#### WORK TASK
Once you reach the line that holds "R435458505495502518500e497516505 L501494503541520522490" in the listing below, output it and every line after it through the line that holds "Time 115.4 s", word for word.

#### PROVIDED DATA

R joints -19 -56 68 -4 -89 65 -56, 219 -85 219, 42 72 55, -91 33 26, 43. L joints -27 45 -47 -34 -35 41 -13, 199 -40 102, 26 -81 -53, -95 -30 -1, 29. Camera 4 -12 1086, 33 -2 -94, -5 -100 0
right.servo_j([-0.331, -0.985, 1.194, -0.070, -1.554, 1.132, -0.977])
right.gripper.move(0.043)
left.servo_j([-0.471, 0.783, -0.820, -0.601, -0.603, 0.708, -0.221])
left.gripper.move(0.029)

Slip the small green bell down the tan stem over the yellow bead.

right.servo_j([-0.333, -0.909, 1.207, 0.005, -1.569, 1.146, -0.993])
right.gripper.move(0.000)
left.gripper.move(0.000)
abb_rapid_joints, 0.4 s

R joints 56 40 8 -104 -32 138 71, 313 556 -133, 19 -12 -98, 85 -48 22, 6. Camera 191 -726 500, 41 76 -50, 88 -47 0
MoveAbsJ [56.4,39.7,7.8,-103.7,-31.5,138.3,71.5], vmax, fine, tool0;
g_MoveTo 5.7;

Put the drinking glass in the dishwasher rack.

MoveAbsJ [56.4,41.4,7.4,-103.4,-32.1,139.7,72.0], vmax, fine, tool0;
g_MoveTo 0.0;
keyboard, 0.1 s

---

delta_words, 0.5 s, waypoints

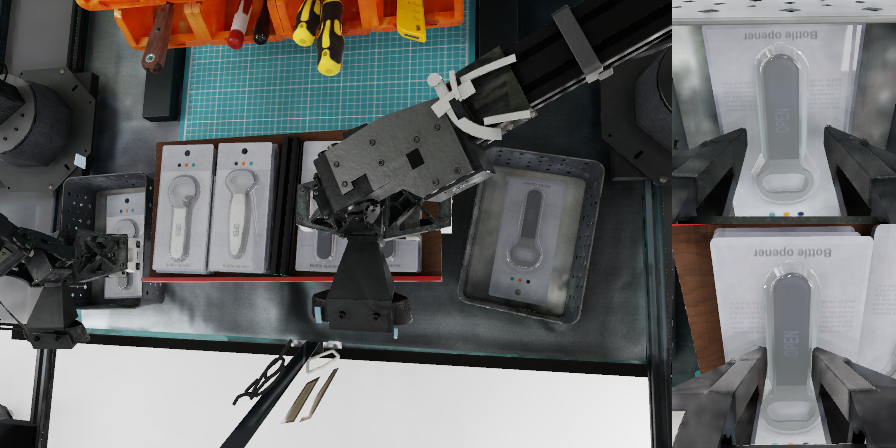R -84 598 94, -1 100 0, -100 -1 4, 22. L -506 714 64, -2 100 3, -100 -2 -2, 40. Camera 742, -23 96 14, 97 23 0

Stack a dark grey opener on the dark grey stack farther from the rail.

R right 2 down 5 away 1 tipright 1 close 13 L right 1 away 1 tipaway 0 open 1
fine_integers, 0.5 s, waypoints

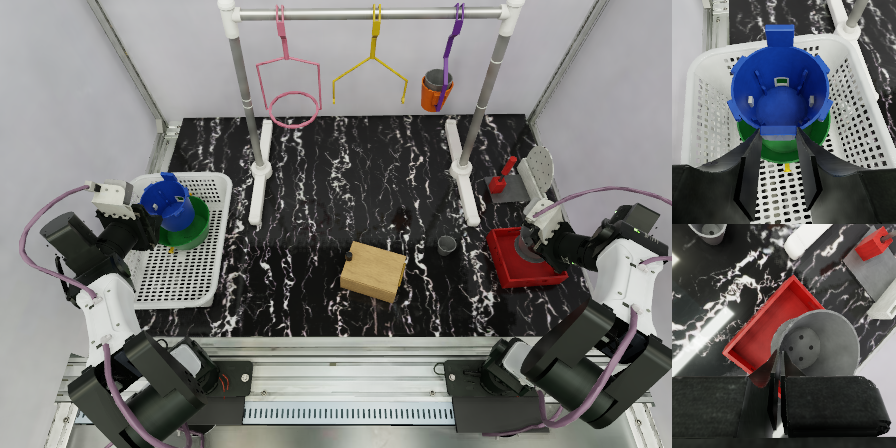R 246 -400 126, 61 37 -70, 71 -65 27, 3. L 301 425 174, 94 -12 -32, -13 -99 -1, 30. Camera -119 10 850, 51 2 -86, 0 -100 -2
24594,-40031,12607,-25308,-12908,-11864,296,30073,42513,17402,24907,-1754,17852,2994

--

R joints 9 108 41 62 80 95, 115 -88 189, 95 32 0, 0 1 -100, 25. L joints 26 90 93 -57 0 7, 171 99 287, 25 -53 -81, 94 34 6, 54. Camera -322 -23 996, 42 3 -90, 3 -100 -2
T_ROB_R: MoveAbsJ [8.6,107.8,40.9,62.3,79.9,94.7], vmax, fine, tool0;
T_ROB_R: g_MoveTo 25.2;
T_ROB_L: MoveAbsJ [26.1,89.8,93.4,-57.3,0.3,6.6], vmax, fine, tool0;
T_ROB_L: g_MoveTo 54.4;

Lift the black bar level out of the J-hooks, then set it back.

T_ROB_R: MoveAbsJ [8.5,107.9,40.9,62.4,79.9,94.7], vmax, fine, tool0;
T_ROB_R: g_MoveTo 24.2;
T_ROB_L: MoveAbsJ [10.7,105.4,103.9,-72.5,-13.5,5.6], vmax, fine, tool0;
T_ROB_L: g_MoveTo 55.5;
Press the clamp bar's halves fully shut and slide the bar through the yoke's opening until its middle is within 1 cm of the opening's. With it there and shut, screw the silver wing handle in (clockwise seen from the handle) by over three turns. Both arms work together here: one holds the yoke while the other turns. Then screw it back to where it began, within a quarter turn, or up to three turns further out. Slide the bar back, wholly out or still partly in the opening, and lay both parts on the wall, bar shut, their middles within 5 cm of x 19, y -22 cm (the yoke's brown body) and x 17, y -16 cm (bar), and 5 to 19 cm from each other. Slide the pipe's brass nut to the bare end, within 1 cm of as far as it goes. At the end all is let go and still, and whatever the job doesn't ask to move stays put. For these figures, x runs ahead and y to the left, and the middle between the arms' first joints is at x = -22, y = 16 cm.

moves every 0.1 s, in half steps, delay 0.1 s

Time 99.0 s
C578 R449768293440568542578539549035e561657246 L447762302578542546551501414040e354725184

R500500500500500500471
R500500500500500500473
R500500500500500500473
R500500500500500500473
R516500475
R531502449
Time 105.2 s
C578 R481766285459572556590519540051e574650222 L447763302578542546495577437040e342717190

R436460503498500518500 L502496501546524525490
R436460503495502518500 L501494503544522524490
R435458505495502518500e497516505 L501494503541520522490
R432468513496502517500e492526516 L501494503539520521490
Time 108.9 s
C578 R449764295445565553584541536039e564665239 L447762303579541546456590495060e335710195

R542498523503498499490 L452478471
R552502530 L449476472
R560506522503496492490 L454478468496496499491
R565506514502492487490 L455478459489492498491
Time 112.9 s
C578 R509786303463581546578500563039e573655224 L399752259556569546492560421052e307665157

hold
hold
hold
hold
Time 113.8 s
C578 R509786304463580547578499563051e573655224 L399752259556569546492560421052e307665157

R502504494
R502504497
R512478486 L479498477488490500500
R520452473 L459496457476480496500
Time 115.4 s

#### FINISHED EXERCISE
R435458505495502518500e497516505 L501494503541520522490
R432468513496502517500e492526516 L501494503539520521490
Time 108.9 s
C578 R449764295445565553584541536039e564665239 L447762303579541546456590495060e335710195

R542498523503498499490 L452478471
R552502530 L449476472
R560506522503496492490 L454478468496496499491
R565506514502492487490 L455478459489492498491
Time 112.9 s
C578 R509786303463581546578500563039e573655224 L399752259556569546492560421052e307665157

hold
hold
hold
hold
Time 113.8 s
C578 R509786304463580547578499563051e573655224 L399752259556569546492560421052e307665157

R502504494
R502504497
R512478486 L479498477488490500500
R520452473 L459496457476480496500
Time 115.4 s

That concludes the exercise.